In the past few years, eating a plant-based diet has become more popular than ever. In fact, 9.7 million Americans are now eating a plant-based diet and the number continues to grow. However, one of the main concerns of those considering but not yet pursuing a plant-based, vegetarian, or vegan diet is getting enough nutrients. Having a well-balanced, varied diet is key to supplying your body with what it needs. So can you get the nutrients and particularly protein you need with a Vegan diet? Here are 6 great sources of vegan protein you can incorporate into your plant-based diet.

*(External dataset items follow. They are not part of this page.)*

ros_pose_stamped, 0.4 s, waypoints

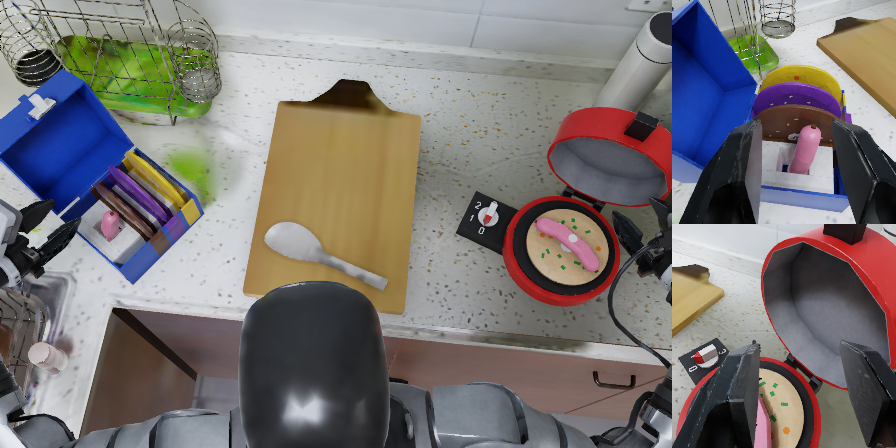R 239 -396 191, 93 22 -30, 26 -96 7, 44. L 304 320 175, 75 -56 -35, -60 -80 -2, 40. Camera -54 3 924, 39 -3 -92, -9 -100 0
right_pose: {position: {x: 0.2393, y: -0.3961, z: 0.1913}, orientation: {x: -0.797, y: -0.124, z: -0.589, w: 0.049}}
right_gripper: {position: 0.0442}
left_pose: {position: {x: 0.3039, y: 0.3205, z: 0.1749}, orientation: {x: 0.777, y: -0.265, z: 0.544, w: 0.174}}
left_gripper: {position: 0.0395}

Often when people think of a vegan or plant-based diet, they immediately think of tofu. Made from soybeans, tofu is often thought of as a bland food, with a very slight nutty flavor. However, tofu will take on the flavor of whatever it is cooked with, making it perfect for stir-fry, curries, and more. There is also a wide variety of tofu textures available for various recipes. For example, silken tofu can be blended into desserts or smoothies, whereas a firm tofu is best for stir-fry or grilling. Tofu contains a significant 10g of protein per 4 ounces and is easy to incorporate as a vegan protein source.
Available in both dried and canned varieties, beans and legumes are a fiber-rich source of protein. The legume food family includes; peas, chickpeas, lentils, and all beans. All dried beans and lentils should be thoroughly rinsed and soaked before using them to cook with. Additionally, beans and legumes are often inexpensive and perfect for adding to stews, soups, tacos, salads, and burgers. Black beans, for example, contain 8-15g of protein per ½ cup.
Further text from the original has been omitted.